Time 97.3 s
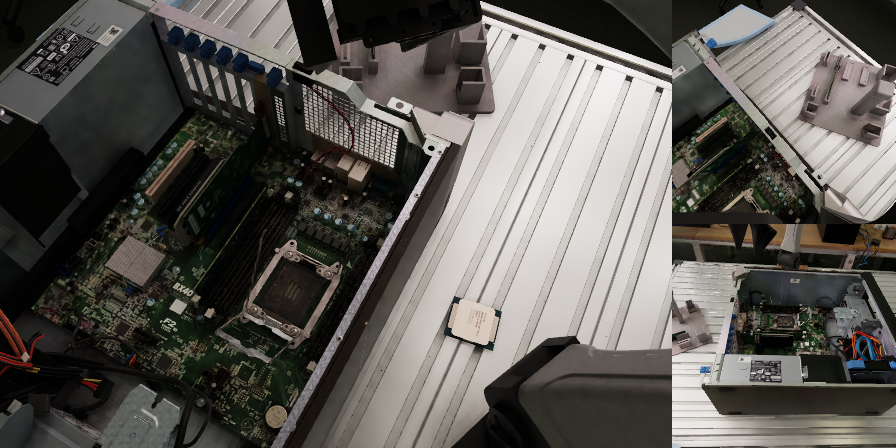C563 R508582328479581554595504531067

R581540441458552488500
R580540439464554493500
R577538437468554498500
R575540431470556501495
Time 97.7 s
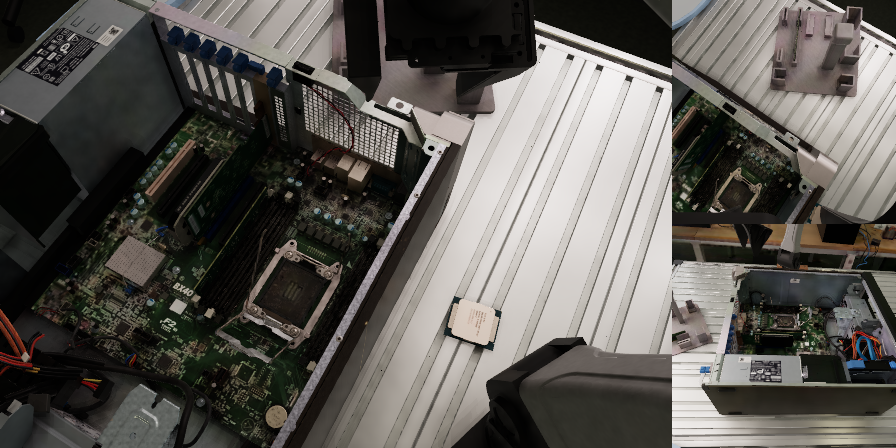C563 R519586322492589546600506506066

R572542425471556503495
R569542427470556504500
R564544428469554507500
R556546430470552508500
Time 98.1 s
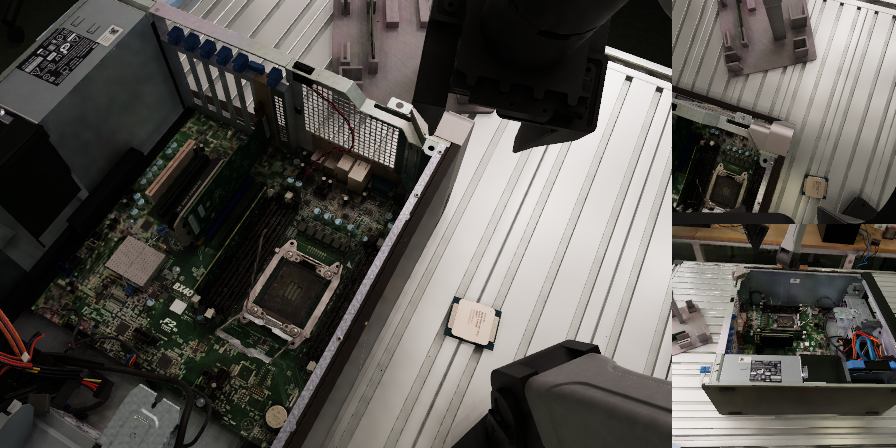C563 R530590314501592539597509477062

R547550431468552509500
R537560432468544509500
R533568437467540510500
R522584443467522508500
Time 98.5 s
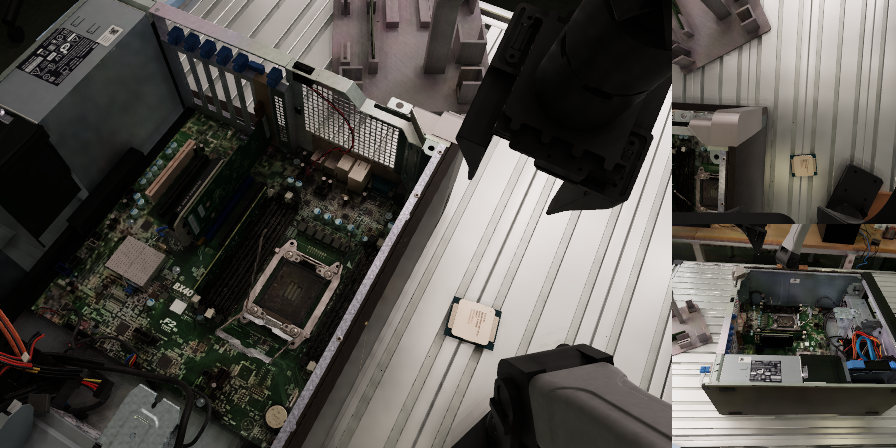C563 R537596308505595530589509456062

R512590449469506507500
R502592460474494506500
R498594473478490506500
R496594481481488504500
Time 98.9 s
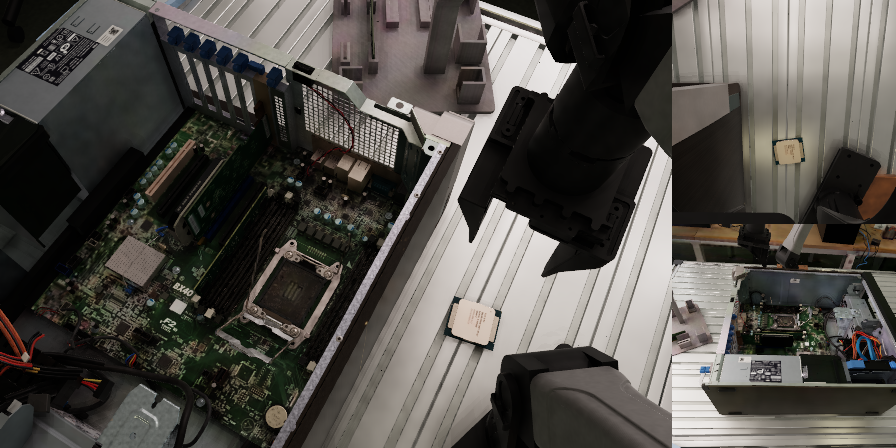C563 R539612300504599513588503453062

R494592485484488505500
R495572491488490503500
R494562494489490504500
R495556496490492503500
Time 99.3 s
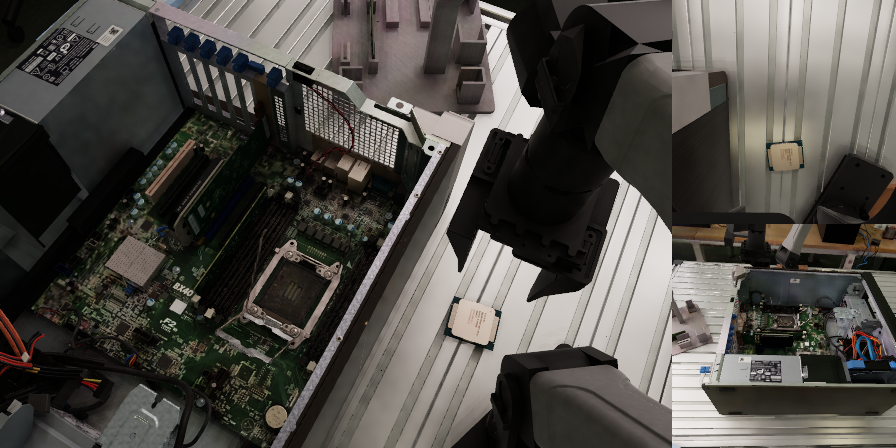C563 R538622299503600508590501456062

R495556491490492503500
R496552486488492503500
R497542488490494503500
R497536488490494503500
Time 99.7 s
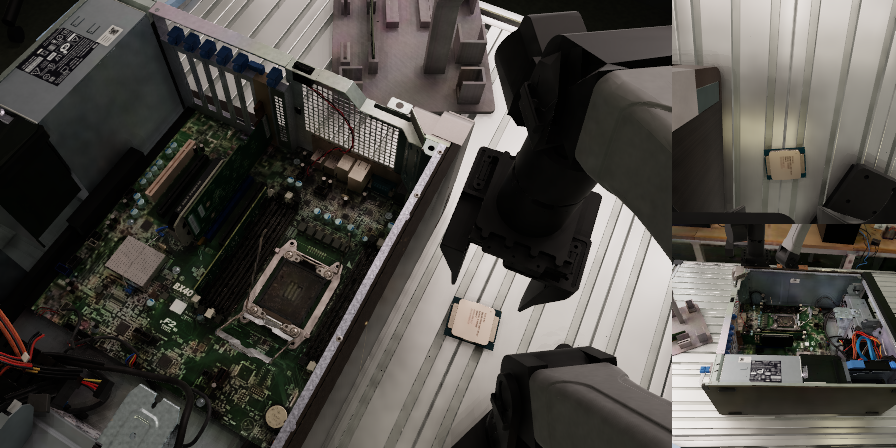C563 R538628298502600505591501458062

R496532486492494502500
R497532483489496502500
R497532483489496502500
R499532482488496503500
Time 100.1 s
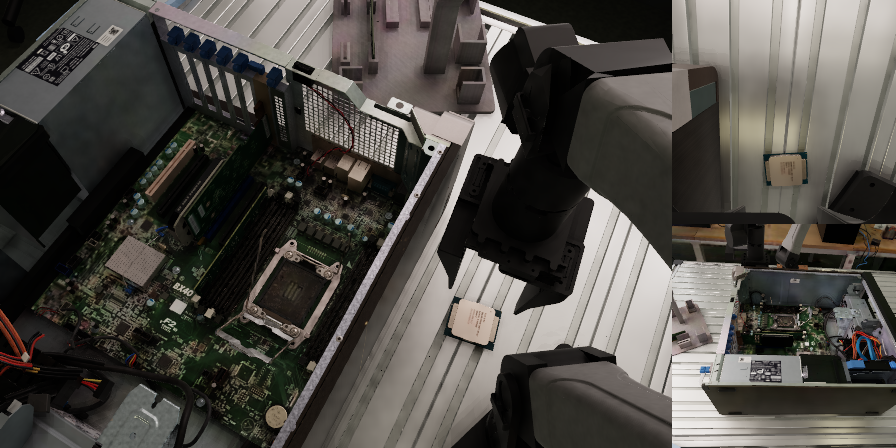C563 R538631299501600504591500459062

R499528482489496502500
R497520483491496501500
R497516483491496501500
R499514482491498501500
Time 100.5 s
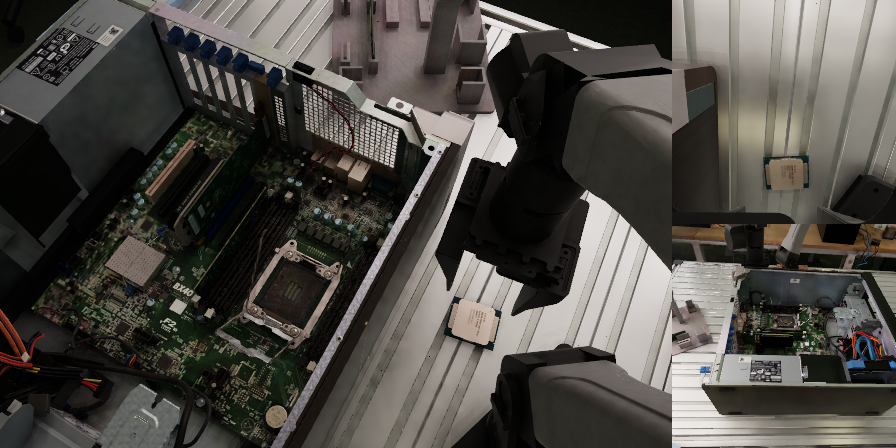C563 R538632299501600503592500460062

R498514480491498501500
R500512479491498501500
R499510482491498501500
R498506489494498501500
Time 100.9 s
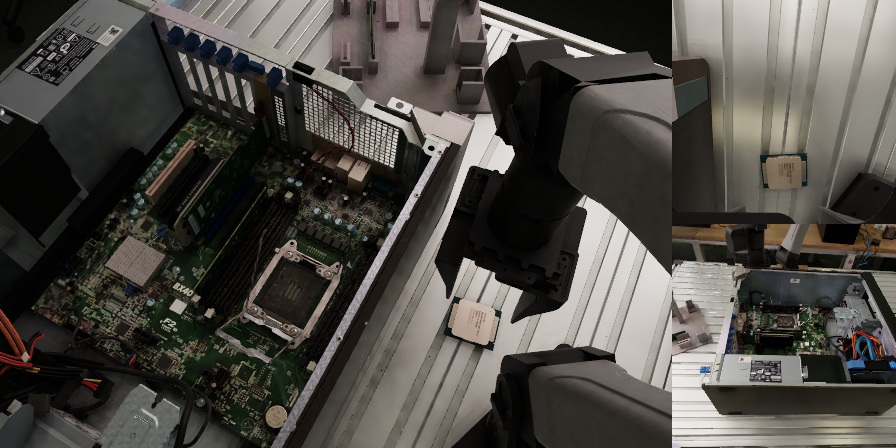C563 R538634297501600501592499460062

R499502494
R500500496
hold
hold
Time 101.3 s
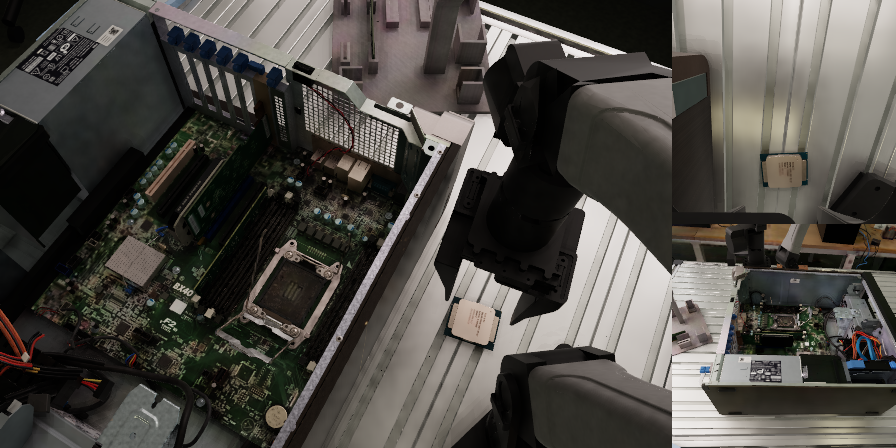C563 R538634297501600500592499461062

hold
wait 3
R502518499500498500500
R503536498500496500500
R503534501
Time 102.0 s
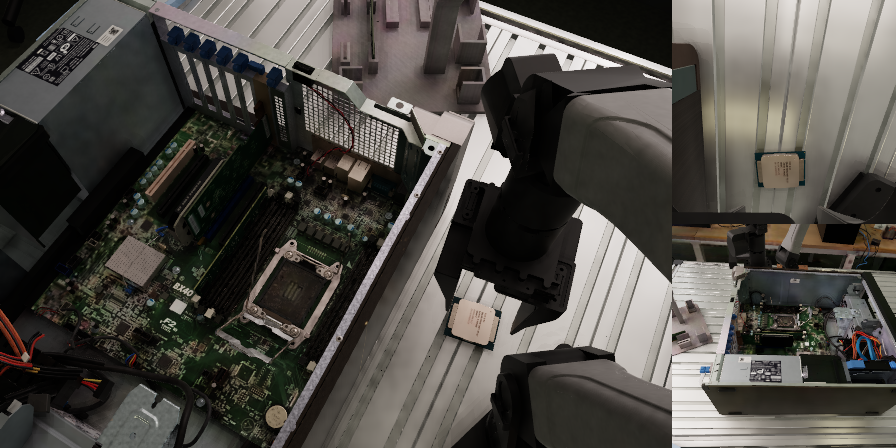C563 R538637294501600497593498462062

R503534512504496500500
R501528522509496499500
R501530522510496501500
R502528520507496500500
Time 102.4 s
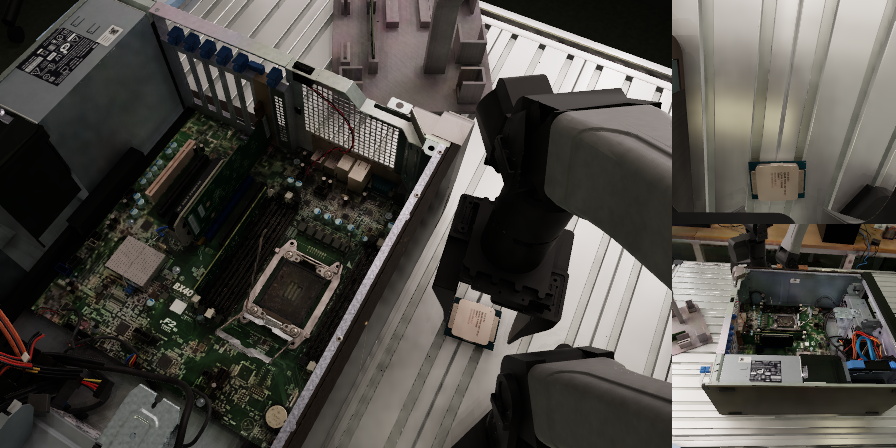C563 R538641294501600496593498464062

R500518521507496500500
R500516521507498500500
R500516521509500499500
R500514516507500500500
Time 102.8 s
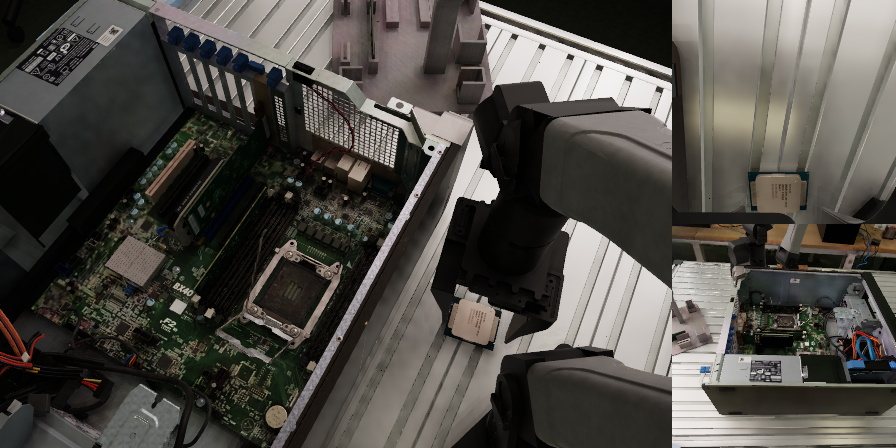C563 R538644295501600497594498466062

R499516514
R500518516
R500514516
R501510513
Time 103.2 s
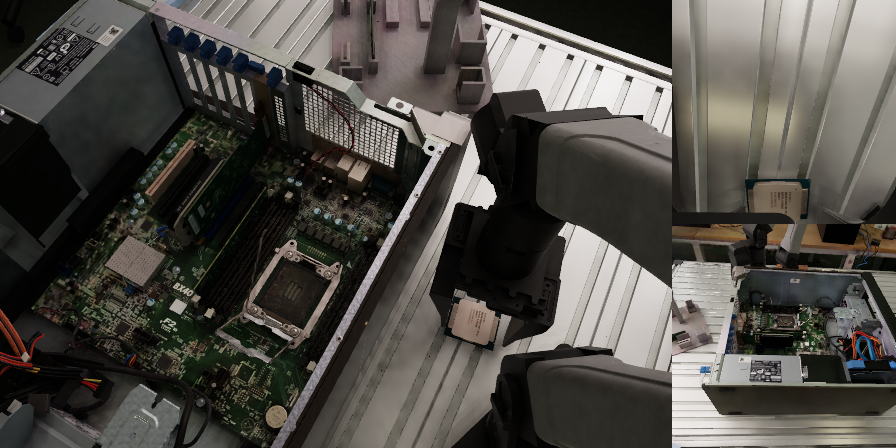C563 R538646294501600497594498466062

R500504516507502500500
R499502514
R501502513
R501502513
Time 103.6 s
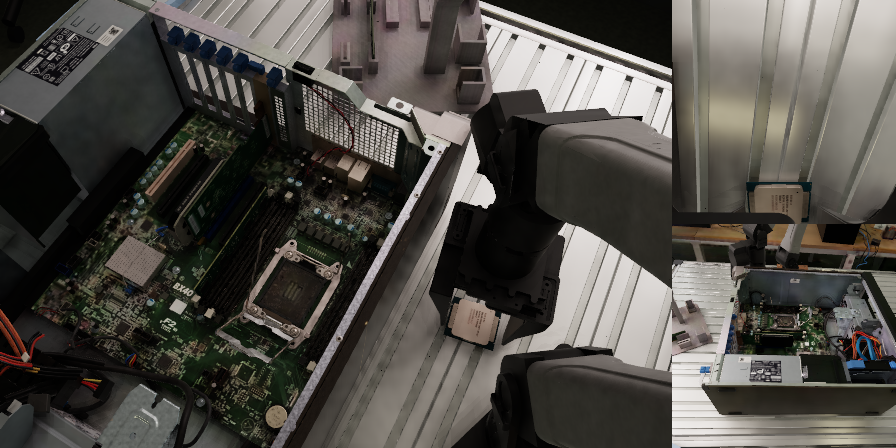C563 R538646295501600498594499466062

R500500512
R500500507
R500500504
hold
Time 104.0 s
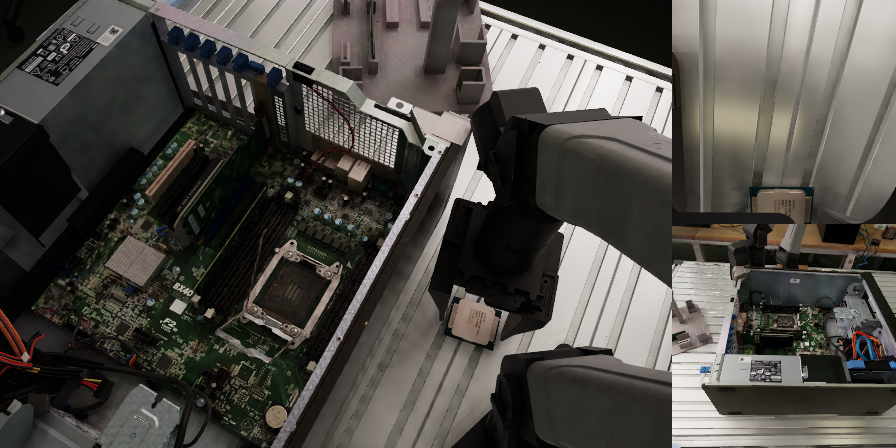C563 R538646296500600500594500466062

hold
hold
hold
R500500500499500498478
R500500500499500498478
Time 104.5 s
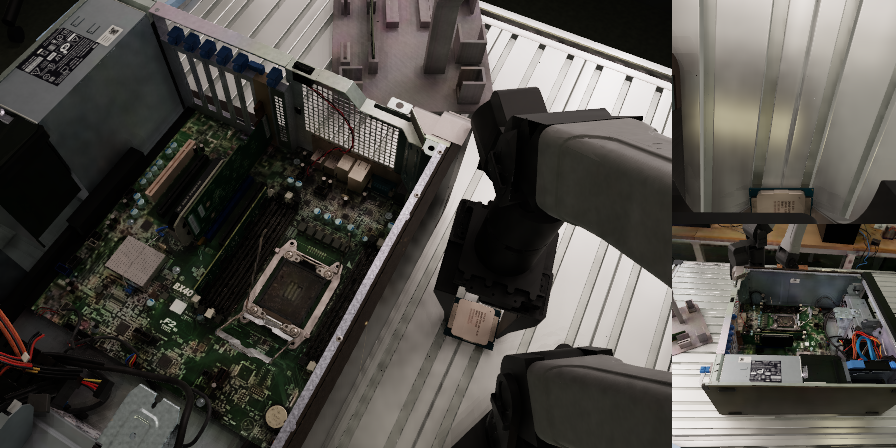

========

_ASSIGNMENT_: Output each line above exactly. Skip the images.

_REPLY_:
Time 97.3 s
C563 R508582328479581554595504531067

R581540441458552488500
R580540439464554493500
R577538437468554498500
R575540431470556501495
Time 97.7 s
C563 R519586322492589546600506506066

R572542425471556503495
R569542427470556504500
R564544428469554507500
R556546430470552508500
Time 98.1 s
C563 R530590314501592539597509477062

R547550431468552509500
R537560432468544509500
R533568437467540510500
R522584443467522508500
Time 98.5 s
C563 R537596308505595530589509456062

R512590449469506507500
R502592460474494506500
R498594473478490506500
R496594481481488504500
Time 98.9 s
C563 R539612300504599513588503453062

R494592485484488505500
R495572491488490503500
R494562494489490504500
R495556496490492503500
Time 99.3 s
C563 R538622299503600508590501456062

R495556491490492503500
R496552486488492503500
R497542488490494503500
R497536488490494503500
Time 99.7 s
C563 R538628298502600505591501458062

R496532486492494502500
R497532483489496502500
R497532483489496502500
R499532482488496503500
Time 100.1 s
C563 R538631299501600504591500459062

R499528482489496502500
R497520483491496501500
R497516483491496501500
R499514482491498501500
Time 100.5 s
C563 R538632299501600503592500460062

R498514480491498501500
R500512479491498501500
R499510482491498501500
R498506489494498501500
Time 100.9 s
C563 R538634297501600501592499460062

R499502494
R500500496
hold
hold
Time 101.3 s
C563 R538634297501600500592499461062

hold
wait 3
R502518499500498500500
R503536498500496500500
R503534501
Time 102.0 s
C563 R538637294501600497593498462062

R503534512504496500500
R501528522509496499500
R501530522510496501500
R502528520507496500500
Time 102.4 s
C563 R538641294501600496593498464062

R500518521507496500500
R500516521507498500500
R500516521509500499500
R500514516507500500500
Time 102.8 s
C563 R538644295501600497594498466062

R499516514
R500518516
R500514516
R501510513
Time 103.2 s
C563 R538646294501600497594498466062

R500504516507502500500
R499502514
R501502513
R501502513
Time 103.6 s
C563 R538646295501600498594499466062

R500500512
R500500507
R500500504
hold
Time 104.0 s
C563 R538646296500600500594500466062

hold
hold
hold
R500500500499500498478
R500500500499500498478
Time 104.5 s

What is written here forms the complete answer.